HEPİMİZ, 43 milyar dolarının bankalarda deve olmasından şikayetçiyiz. Bu rakama İmar Bankası rezaleti dahil değil. Bu paraların, hortumculardan söke söke geri alınmasını istiyoruz.
Öyleyse BDDK veya Maliye Bakanlığı, kimsenin gözünün yaşına bakmasın, tahsilatı hızlandırsın, gerekiyorsa yeni kanunlar çıkarılsın ve halkın parası kurtarılsın deniyor. Acaba bu öfke ne kadar işe yarar? Bu meseleye daha soğukkanlı yaklaşmak gerekmez mi?
Arazi istifçisi, bi işten çakmaz sözde iş adamlarının, hakim hissesine sahip oldukları bankalara yatan mevduatı, kendi şiketlerine kredi diye aktarması affedilmez bir suçtur. Bu Türk bankacılık sisteminin yüzkarasıdır. Maalesef, ‘‘holding bankacılığı’’ denen bu yapılanmanın ne kadar yanlış olduğu bugün bile yerince anlaşılmış değildir. Ancak, bankalara geri dönmeyen kredilerin sadece bir kısmı, banka sahiplerinin popüler deyimi ile ‘‘hortumladığı’’ paralardır. Bundan çok daha fazla tutarlar makro ve mikro sebeplerle şirketlerde batmıştır. Bunlar nasıl kurtarılacak? Esas sorun burada. Halen, bu gayeyle ‘‘İstanbul Yaklaşımı’’ diye bir yöntem uygulanmaktadır. Bu günkü yazıda bu yaklaşımı irdelemeye devam edeceğim.
1. BDDK'ya intikal etmiş veya etmemiş hortumlama tanımına girmeyen milyarlarca dolar tutarında donuk banka kredisi var.

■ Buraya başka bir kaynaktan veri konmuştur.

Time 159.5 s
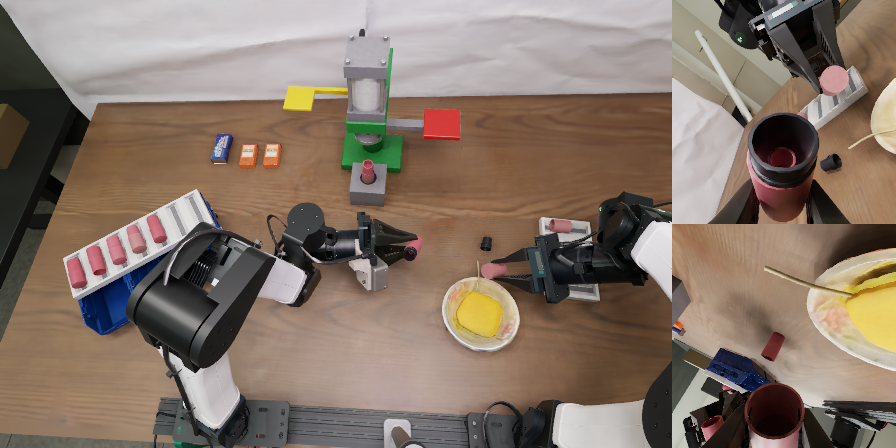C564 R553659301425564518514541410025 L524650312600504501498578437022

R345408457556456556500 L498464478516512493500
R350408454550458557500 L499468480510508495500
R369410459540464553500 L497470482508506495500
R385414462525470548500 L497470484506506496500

2. Eldeki bilgilere göre dosya sayısı onbini aşmış durumdadır.
3. Bankalar, bunlar için kısmen zarar karşılığı ayrılmıştır. Karşılık ayrılmış veya ayrılmamış olsun, alacakların hepsi tahsile çalışılmaktadır.
4. Gerek bankalara olan kredi, gerekse devlete olan vergi ve sigorta borçlarını, hatta personelin ücret alacaklarını dahi ödeyemeyen şirketler ‘‘acze düşmüş’’tür. Yani kötü yönetilmiştir.
5. BDDK veya alacaklı bankalar bu zavallı şirketlerle bir masaya oturmakta ve bankaların kabul edebileceği şartlarla ve genellikle tutturulması mümkün olmayan bir ‘‘geri ödeme planı’’ yapılmaktadır.
6. Sonrada, şirketlerden bu plana uymaları beklenmektedir. Pek tabii, daha birinci yılda plan aksamakta, tekrar masaya oturulmaktadır.
7. Yanlışlık, yaklaşımın kendindedir. Batık şirketlerde ‘‘borç geri ödeme’’ planı değil ‘‘yüzdürme’’ projesi yapılır.
8. Önce söz konusu firmanın yaşamasını sağlayacak bir ‘‘çekirdek becerisi’’ (core competence) var mı ona bakılır. Yoksa, firmaya yeni bir misyon bulunur. Yüzdürme projesi bunun üzerine inşa edilir.
9. Eğer projenin başarılı olacağı anlaşılırsa, bankaların firmadan alacaklarının bir kısmı sermayeye dönüştürülür, bir kısmı patronun şahsi varlıkları veya şirketin kullanılmayan aktifleri satılarak geri ödenir. Borçlar makul seviyeye indirilir ve faizli kredi olarak kullanılmaya devam edilir.
10. Eğer bir firmada bunları yapmak mümkün değilse, o zaman bu firma sektörün en güçlüsüne satılır. Bu da olmuyorsa tasfiyesine gidilir.
* * *
Ancak benim önerdiğim yöntem ‘‘normal yurdum mevzuatı’’ içinde çalışmaz. Çünkü bu yöntemde, operasyonu yapacak kişilerin ‘‘yetkili’’ olması ve takdir hakkını kullanarak ‘‘subjektif’’ kararlar alması gereklidir. Bu ise, sorunu çözecekleri sürüm sürüm süründürecek ‘‘hukuki mayınlarla’’ dolu bir yoldur. Bu ameliyatları yapmak için yeni yasalara değil, yeni bir hukuk felsefesine ihtiyaç var. Aksi takdirde bu işler hiç bitmeyecektir.
Son Söz: Yetki külfete dönüşürse, sorumluluk almamak çare olur.